Sunny and her husband were a few feet away, staring at the shouting cheese-eater. Jen turned her back to them and pretended to deliberate over the cracker selection.
Jim stabbed another cube of cheese with the used toothpick and ate it. “You know, I’m doing these people a favor, eating all their stinkin’ cheese. And do I get any credit for it? Nope. All I get is more cheese.”
“I don’t care,” Jen hissed, a cracker crumbling in her hand. “I don’t care if they have more cheese in the fridge. I don’t care if the fridge is made of cheese. I don’t care if you win an award for eating the most cheese at this party and your prize is a fridge made of cheese. I want you to stop yelling and stop eating all the fucking cheese.”
“Why?” Jim asked, sliding three cubes of cheese into his mouth at once.
“Because you are embarrassing yourself.”
Jim ruminated. “You got your pronouns mixed up there,” he said past the cheese in his teeth. “You meant I am embarrassing you.”
“Yes, that, too!”
Jim drained his fourth glass and set it upside down on the ravaged cheese plate. “I’m leaving.” He maneuvered bluntly through the crowd toward the coat check. Meg and Pam were standing an arm’s length away from Jen, studying the floor. Trickles of red wine wound and seeped around cheese ashes.
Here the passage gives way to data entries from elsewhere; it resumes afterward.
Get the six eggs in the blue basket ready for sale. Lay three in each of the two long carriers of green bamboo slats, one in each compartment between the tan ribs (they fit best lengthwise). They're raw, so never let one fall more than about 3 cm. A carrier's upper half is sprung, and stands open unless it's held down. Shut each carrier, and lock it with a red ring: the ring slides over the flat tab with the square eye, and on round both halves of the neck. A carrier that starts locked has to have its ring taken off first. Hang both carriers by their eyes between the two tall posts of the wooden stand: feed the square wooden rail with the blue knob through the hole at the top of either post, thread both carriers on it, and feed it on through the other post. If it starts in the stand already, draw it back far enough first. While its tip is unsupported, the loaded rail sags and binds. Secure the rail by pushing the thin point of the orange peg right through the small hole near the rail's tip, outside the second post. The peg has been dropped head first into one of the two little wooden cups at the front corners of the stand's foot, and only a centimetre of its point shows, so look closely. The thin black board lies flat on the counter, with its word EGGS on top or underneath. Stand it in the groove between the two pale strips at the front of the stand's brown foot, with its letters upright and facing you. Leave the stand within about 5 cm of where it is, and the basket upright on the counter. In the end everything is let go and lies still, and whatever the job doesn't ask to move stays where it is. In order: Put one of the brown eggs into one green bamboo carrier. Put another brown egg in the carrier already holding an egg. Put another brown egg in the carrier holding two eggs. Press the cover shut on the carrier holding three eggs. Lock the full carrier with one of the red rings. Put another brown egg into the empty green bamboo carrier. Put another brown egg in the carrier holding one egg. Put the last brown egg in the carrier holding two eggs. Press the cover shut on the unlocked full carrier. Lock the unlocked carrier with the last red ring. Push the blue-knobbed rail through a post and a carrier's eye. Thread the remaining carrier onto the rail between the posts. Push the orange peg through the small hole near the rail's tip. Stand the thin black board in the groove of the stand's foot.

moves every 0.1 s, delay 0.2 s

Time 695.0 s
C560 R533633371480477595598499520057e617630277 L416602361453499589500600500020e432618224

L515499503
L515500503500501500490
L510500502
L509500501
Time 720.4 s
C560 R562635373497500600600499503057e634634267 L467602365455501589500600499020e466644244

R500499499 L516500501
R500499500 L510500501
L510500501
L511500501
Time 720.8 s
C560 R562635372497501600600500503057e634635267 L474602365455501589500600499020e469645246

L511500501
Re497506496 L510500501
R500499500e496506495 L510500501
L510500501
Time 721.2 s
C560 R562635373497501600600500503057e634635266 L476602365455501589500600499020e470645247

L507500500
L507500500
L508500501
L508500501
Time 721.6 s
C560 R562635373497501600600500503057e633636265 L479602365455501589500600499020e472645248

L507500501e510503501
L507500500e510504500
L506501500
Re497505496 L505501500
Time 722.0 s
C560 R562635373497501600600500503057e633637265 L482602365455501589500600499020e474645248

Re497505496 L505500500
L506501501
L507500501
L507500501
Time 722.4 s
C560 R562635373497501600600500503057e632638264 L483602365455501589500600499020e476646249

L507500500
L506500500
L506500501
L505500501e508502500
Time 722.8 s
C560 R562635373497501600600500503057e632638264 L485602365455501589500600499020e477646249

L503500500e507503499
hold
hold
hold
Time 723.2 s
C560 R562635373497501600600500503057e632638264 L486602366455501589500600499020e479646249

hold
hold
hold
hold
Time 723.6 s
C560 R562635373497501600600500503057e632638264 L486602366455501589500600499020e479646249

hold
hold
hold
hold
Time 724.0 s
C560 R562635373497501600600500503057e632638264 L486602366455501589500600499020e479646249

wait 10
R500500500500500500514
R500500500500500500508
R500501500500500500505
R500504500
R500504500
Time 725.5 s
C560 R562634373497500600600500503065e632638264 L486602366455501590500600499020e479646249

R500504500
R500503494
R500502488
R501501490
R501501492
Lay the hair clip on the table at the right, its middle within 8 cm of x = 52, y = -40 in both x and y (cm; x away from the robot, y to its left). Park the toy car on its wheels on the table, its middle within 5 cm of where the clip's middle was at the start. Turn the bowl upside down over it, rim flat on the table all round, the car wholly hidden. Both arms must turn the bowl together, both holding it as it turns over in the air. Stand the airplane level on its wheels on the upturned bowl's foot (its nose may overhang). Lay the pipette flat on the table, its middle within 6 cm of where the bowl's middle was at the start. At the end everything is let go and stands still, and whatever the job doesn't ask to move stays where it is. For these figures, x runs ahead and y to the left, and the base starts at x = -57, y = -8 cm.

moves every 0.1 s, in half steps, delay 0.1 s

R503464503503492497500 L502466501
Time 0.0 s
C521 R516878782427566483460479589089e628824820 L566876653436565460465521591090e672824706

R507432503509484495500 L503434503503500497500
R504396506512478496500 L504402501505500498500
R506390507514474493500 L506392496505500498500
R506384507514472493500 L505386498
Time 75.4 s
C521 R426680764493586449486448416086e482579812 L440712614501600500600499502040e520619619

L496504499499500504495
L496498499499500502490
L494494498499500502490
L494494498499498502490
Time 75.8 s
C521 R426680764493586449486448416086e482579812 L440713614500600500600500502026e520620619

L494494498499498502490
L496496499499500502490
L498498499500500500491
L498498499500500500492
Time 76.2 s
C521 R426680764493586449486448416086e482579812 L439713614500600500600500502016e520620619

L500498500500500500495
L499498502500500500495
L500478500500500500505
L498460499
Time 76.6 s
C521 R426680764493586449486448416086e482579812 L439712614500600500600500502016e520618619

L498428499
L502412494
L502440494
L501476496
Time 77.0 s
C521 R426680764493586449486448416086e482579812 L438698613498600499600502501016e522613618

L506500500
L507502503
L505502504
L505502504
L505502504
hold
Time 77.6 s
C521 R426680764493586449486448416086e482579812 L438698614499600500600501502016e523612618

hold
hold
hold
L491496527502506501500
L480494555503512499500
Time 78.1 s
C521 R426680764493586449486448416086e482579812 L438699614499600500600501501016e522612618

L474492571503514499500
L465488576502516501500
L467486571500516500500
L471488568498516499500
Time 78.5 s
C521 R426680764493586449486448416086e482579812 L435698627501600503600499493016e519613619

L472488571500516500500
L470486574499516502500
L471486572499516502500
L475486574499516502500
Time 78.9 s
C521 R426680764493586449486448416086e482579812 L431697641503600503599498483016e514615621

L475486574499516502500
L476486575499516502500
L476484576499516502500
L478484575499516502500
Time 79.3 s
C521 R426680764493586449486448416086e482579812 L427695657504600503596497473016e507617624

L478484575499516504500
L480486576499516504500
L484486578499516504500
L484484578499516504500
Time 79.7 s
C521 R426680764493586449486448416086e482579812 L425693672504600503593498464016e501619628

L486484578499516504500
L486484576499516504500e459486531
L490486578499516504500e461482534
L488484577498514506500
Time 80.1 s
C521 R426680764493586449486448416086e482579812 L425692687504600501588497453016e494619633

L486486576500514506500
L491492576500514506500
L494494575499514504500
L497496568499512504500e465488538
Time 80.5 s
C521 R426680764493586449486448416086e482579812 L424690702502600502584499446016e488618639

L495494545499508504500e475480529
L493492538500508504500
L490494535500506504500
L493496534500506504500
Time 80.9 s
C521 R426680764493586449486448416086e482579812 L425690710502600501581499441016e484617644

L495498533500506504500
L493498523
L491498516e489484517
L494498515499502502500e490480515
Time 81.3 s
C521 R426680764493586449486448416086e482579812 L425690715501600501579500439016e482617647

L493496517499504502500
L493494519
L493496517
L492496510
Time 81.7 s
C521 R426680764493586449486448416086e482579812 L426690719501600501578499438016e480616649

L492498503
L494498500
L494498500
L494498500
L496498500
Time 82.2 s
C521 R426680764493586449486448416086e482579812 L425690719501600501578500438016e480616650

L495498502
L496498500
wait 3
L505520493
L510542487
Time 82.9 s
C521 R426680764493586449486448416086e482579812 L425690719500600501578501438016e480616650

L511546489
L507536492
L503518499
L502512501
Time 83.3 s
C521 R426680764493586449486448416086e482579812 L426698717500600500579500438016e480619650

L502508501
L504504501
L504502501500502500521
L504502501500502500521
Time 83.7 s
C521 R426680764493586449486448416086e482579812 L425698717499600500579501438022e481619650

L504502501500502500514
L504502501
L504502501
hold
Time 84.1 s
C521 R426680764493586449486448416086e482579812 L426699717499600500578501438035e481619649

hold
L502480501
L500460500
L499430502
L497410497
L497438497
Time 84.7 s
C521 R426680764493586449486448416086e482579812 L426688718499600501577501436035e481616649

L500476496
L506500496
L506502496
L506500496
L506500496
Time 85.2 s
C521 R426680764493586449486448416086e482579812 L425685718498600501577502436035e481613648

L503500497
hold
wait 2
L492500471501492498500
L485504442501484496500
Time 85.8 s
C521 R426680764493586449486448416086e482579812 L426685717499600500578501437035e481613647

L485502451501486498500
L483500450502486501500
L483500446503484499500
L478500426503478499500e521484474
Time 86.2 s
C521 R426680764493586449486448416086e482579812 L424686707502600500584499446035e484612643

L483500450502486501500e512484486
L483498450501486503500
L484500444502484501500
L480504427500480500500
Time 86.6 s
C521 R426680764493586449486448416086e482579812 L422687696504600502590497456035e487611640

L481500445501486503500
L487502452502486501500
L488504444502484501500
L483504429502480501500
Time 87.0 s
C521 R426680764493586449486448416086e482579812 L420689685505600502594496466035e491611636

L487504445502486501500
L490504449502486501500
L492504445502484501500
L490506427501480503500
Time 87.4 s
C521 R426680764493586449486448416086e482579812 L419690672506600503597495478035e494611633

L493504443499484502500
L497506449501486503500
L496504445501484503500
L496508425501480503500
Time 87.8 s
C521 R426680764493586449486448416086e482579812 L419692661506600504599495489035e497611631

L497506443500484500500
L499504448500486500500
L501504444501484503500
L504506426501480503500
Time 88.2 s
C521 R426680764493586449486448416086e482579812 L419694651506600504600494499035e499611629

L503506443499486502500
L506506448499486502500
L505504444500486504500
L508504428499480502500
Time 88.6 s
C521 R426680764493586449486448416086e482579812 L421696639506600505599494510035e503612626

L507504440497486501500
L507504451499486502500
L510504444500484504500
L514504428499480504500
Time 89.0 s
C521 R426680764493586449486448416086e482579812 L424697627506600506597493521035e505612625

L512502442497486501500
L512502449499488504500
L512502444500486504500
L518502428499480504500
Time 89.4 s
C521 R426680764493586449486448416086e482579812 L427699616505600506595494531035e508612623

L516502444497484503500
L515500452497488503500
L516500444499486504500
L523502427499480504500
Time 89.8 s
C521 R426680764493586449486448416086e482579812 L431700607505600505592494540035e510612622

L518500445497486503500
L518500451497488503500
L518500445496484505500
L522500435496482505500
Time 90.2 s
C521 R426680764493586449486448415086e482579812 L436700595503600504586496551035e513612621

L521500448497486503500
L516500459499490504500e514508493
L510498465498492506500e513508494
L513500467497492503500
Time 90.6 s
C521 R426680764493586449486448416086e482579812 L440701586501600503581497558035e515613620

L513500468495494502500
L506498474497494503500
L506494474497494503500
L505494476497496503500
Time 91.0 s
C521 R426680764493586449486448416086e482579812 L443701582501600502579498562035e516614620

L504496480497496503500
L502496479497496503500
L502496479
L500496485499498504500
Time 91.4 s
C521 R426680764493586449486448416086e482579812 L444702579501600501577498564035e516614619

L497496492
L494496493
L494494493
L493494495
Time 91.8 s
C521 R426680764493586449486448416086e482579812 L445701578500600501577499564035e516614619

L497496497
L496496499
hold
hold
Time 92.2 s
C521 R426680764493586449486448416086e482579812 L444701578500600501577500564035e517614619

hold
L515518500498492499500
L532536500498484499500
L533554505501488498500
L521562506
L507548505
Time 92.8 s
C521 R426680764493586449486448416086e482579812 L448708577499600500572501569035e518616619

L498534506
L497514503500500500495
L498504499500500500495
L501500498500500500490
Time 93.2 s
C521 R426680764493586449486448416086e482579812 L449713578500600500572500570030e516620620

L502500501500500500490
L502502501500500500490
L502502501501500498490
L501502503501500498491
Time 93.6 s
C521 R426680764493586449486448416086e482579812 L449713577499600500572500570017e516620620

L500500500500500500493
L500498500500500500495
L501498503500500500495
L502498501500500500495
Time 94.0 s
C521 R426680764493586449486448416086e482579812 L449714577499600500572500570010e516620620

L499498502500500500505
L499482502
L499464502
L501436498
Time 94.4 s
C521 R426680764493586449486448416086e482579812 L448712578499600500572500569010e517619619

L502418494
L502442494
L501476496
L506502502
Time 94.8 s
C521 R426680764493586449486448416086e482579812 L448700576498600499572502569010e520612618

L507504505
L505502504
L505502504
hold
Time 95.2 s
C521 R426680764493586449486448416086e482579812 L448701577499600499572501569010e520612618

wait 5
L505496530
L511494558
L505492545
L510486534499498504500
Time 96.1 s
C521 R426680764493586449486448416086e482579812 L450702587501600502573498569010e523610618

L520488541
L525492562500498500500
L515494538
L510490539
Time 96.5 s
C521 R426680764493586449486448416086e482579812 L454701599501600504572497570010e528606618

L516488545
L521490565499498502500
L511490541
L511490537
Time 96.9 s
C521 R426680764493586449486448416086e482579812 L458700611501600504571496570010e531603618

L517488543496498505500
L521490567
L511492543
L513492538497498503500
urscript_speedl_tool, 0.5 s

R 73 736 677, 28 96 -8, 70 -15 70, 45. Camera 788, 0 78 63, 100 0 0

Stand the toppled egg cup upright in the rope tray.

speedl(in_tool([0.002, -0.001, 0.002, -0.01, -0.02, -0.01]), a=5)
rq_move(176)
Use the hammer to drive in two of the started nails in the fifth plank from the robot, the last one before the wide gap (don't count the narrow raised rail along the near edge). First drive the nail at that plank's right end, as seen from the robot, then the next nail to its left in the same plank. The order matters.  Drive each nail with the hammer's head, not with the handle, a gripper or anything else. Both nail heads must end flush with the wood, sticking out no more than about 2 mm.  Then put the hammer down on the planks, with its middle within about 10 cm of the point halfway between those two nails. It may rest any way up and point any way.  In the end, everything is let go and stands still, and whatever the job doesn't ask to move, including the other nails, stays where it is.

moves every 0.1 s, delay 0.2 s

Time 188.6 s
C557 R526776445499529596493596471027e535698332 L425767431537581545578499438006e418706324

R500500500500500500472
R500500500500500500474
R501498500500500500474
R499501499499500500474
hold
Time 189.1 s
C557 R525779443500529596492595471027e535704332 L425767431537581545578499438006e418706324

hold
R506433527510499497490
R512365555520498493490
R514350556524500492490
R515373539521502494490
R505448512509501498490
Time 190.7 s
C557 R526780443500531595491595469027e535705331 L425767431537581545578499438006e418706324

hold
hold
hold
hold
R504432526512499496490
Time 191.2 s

“I should go—go with him,” Jen yelled apologetically to Meg and Pam.
Pam’s mouth moved some more.
“Pam, I’m sorry, but I haven’t heard a word you’ve said the whole time,” Jen yelled, and Pam turned away.
“Okay,” Meg said, pulling Jen into a hug. “Maybe you should go. Maybe not. Let’s just take a moment together to think about it. But either way, do you want me to wrap up some cheese in a go-bag for you?”
Jen laughed into Meg’s shoulder. They stood quietly in the din, Meg’s fingers rubbing Jen’s back as they watched the crowd, until Jen felt another hand grasping hers.
Pam was pulling Jen back to the cheese plate, where she had arranged the cheddar crumbs and cracker shards into letters that spelled out STAY WITH US.
Pam had coaxed the trickle of Jim’s wine into a little underlining flourish on her message.
One of Jen’s hands was held in Meg’s and the other was held in Pam’s.
“You know what, I will stay a bit longer,” Jen yelled. “He needs to be alone. Meg, maybe I’ll just go cry in a bedroom with your ancient charge until we fall asleep.”
“You’ll wake up as somebody’s new wife,” Meg said.